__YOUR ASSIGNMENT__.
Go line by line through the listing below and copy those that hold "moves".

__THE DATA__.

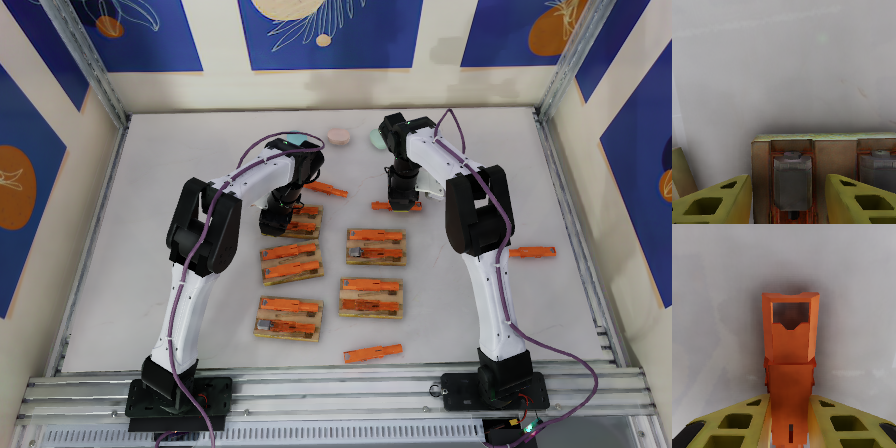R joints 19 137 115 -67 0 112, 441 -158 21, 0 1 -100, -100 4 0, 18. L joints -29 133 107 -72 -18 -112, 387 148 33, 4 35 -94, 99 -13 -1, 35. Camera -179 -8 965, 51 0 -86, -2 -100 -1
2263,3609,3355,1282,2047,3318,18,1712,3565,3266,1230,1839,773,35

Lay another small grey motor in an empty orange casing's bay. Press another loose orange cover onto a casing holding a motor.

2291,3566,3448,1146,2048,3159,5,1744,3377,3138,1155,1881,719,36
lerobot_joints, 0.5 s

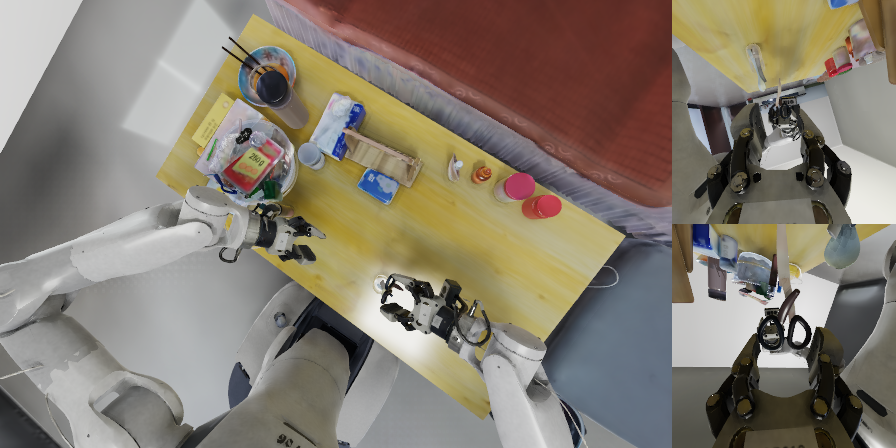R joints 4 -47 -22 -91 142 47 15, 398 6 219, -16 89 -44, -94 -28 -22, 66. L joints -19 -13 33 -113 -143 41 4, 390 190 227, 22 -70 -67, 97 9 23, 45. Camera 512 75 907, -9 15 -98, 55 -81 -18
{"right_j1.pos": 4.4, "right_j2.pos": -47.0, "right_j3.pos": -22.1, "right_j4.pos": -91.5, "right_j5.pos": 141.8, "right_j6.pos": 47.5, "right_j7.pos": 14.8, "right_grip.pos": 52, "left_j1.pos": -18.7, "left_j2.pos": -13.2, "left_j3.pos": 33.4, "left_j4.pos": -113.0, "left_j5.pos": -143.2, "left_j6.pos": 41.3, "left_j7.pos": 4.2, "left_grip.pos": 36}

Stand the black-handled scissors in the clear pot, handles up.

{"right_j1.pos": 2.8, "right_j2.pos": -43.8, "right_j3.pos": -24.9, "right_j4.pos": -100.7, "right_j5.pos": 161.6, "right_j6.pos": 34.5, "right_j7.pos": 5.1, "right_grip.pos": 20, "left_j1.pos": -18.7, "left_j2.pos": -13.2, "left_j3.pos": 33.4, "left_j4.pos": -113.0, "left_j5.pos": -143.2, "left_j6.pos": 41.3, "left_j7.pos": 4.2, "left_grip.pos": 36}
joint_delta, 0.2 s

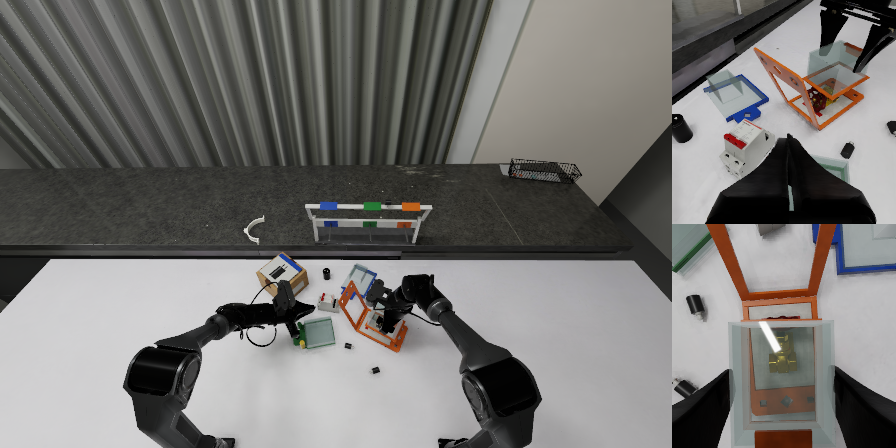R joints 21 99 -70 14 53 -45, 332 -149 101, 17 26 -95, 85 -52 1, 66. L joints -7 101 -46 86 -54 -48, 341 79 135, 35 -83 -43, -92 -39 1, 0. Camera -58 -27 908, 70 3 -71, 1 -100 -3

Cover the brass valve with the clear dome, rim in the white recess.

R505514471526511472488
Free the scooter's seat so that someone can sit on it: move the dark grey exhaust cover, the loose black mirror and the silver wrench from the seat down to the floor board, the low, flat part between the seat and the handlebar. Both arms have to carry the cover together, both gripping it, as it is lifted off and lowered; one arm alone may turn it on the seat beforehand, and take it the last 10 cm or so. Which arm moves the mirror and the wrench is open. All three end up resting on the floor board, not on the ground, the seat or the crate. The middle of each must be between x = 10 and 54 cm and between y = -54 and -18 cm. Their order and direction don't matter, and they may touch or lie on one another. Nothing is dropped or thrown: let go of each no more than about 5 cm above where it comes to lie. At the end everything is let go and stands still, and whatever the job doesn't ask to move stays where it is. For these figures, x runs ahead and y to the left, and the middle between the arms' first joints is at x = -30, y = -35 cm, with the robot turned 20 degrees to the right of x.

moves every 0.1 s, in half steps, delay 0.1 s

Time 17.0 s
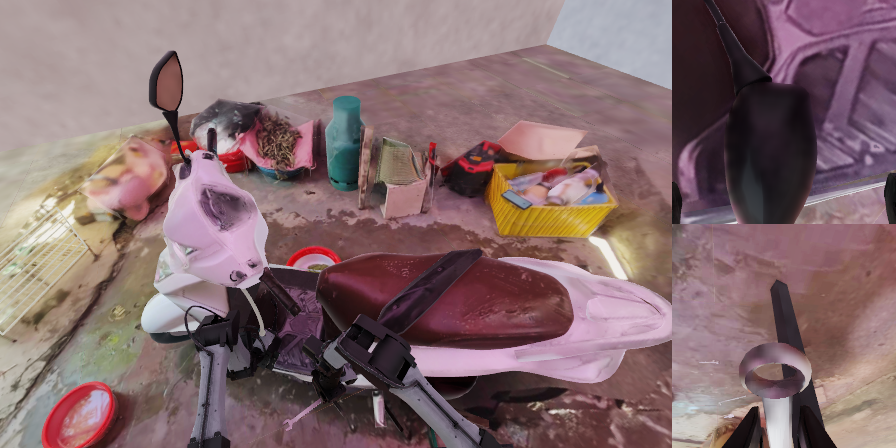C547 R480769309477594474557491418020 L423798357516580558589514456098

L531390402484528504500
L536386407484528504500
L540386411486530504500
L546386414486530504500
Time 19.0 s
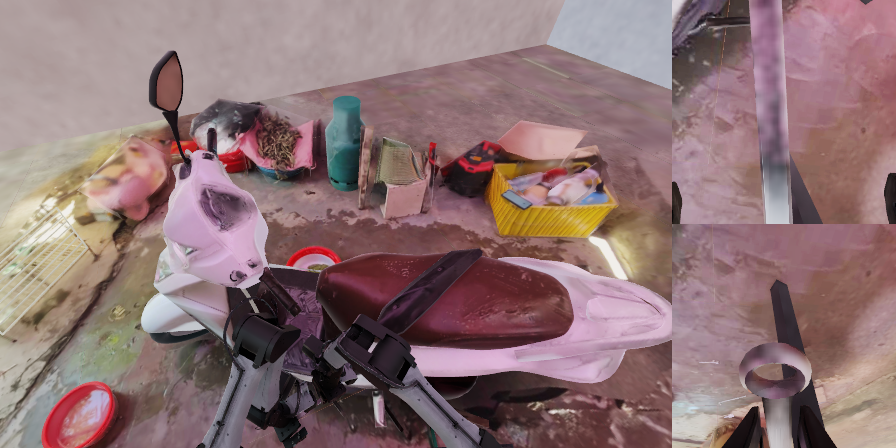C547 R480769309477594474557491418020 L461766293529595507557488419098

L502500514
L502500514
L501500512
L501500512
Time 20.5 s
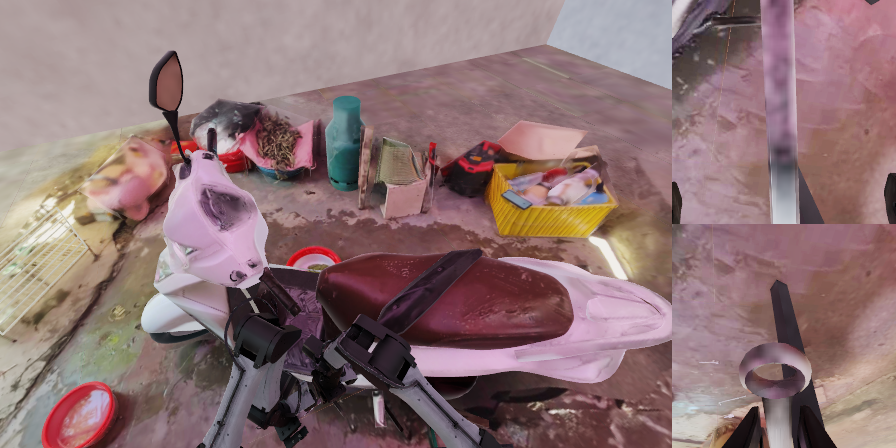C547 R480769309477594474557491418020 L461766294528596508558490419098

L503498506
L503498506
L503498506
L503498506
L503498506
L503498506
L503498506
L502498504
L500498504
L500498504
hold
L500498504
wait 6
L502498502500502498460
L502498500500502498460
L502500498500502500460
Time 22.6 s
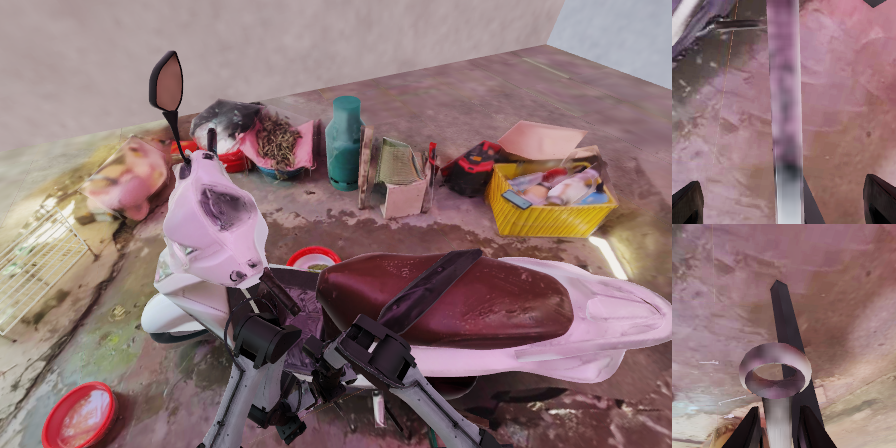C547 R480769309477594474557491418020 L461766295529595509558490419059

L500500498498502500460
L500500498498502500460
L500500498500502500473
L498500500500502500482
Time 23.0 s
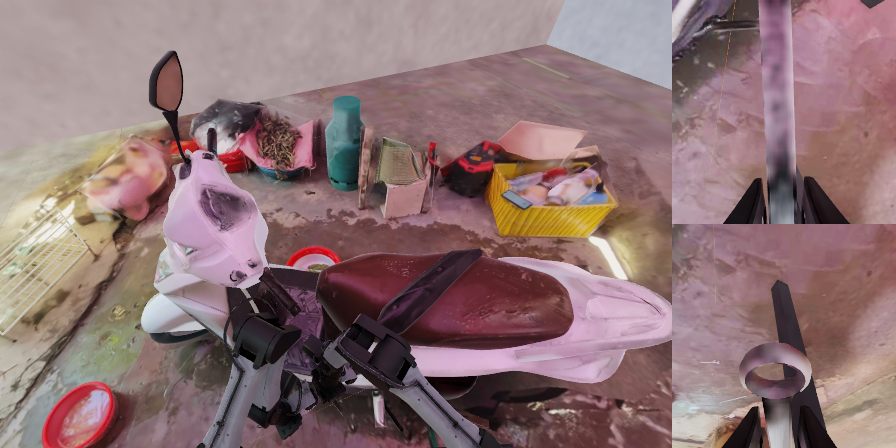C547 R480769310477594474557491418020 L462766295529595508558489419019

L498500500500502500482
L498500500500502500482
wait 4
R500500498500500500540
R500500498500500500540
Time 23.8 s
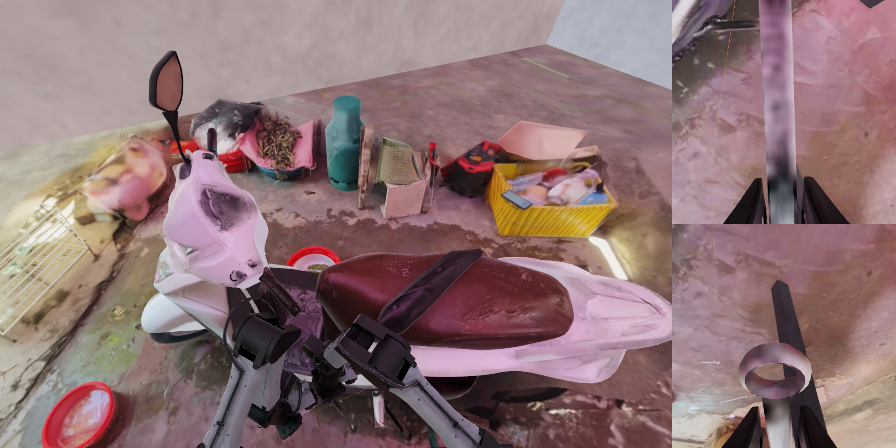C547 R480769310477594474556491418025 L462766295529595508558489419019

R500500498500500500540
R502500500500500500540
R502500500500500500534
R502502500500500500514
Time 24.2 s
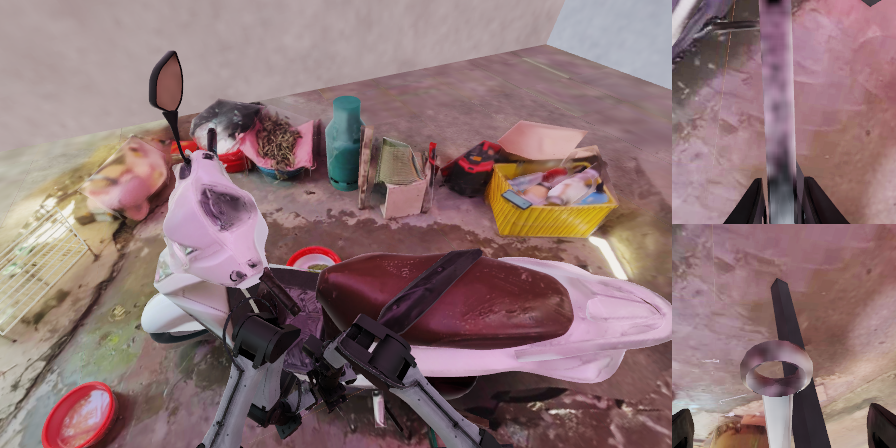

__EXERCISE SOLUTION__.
Free the scooter's seat so that someone can sit on it: move the dark grey exhaust cover, the loose black mirror and the silver wrench from the seat down to the floor board, the low, flat part between the seat and the handlebar. Both arms have to carry the cover together, both gripping it, as it is lifted off and lowered; one arm alone may turn it on the seat beforehand, and take it the last 10 cm or so. Which arm moves the mirror and the wrench is open. All three end up resting on the floor board, not on the ground, the seat or the crate. The middle of each must be between x = 10 and 54 cm and between y = -54 and -18 cm. Their order and direction don't matter, and they may touch or lie on one another. Nothing is dropped or thrown: let go of each no more than about 5 cm above where it comes to lie. At the end everything is let go and stands still, and whatever the job doesn't ask to move stays where it is. For these figures, x runs ahead and y to the left, and the middle between the arms' first joints is at x = -30, y = -35 cm, with the robot turned 20 degrees to the right of x.
moves every 0.1 s, in half steps, delay 0.1 s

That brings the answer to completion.